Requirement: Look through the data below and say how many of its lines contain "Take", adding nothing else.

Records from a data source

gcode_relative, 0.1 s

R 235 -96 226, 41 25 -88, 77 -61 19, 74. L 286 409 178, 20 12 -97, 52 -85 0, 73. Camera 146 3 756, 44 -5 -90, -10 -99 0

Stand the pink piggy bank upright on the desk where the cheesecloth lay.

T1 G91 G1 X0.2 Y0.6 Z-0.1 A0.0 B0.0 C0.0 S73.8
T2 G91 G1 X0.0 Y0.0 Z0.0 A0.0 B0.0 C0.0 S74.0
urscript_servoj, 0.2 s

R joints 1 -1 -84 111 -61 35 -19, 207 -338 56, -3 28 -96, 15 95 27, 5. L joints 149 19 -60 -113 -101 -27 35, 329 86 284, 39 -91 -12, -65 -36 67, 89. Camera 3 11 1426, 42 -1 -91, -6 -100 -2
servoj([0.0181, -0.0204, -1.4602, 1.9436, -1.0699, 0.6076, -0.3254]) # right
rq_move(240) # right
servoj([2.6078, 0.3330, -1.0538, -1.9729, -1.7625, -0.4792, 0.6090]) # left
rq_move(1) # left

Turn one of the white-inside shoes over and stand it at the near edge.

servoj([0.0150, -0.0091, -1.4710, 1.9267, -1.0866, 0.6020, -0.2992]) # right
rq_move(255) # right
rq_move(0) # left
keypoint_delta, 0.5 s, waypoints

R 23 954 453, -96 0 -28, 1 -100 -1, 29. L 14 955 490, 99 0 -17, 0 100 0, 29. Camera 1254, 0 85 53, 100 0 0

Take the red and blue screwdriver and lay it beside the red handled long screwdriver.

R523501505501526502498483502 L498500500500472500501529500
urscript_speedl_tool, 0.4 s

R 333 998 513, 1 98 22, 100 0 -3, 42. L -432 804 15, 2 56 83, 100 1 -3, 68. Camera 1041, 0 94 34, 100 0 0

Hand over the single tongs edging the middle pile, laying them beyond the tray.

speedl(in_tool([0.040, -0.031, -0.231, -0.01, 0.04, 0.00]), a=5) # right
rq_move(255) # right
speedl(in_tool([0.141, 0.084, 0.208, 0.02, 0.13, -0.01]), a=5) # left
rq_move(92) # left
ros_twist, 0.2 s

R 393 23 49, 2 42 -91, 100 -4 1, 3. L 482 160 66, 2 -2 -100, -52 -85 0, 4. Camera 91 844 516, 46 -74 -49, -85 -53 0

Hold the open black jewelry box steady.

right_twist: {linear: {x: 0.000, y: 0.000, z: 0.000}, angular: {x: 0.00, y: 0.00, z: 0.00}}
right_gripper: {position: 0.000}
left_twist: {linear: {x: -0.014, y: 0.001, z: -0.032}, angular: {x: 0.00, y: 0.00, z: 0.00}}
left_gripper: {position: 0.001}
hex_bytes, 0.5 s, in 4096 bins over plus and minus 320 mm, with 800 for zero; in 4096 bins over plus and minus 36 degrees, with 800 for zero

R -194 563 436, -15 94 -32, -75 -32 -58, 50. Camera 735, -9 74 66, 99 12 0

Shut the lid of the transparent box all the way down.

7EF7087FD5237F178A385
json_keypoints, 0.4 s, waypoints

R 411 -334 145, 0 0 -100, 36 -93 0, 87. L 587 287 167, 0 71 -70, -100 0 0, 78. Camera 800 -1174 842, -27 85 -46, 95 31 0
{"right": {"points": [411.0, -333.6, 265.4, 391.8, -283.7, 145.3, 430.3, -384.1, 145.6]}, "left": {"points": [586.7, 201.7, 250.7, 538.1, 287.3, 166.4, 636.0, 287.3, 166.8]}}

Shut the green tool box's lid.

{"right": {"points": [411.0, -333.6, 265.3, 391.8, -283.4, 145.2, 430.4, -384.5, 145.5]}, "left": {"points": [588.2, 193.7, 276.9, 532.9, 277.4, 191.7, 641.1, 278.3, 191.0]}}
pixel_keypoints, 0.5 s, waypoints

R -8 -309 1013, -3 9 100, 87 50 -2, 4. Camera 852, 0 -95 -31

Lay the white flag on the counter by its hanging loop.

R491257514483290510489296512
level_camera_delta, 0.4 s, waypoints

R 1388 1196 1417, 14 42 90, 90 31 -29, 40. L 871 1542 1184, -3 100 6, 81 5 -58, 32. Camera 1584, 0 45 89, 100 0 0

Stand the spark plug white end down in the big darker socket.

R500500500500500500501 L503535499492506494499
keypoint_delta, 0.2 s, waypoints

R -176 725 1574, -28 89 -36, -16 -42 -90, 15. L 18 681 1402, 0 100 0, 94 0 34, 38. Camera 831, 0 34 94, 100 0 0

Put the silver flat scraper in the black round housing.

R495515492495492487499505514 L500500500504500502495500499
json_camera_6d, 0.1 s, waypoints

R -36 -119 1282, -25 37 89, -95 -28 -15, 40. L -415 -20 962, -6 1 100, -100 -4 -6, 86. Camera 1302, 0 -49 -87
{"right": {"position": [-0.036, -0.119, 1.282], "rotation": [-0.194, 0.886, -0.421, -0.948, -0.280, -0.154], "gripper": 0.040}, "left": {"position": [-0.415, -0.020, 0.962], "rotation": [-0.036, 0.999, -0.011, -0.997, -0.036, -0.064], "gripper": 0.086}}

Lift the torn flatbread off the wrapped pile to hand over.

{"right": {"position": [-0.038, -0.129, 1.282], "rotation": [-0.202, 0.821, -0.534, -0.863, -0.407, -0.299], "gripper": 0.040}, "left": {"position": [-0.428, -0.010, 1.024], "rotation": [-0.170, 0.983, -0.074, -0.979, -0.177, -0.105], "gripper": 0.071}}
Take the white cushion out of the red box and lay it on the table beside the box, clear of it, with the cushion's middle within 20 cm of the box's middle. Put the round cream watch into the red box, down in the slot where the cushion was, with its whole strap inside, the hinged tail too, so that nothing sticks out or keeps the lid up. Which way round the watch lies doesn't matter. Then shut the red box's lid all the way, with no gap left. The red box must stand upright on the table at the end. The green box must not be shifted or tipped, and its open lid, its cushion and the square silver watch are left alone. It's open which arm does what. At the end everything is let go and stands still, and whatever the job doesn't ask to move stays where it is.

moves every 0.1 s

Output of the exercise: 2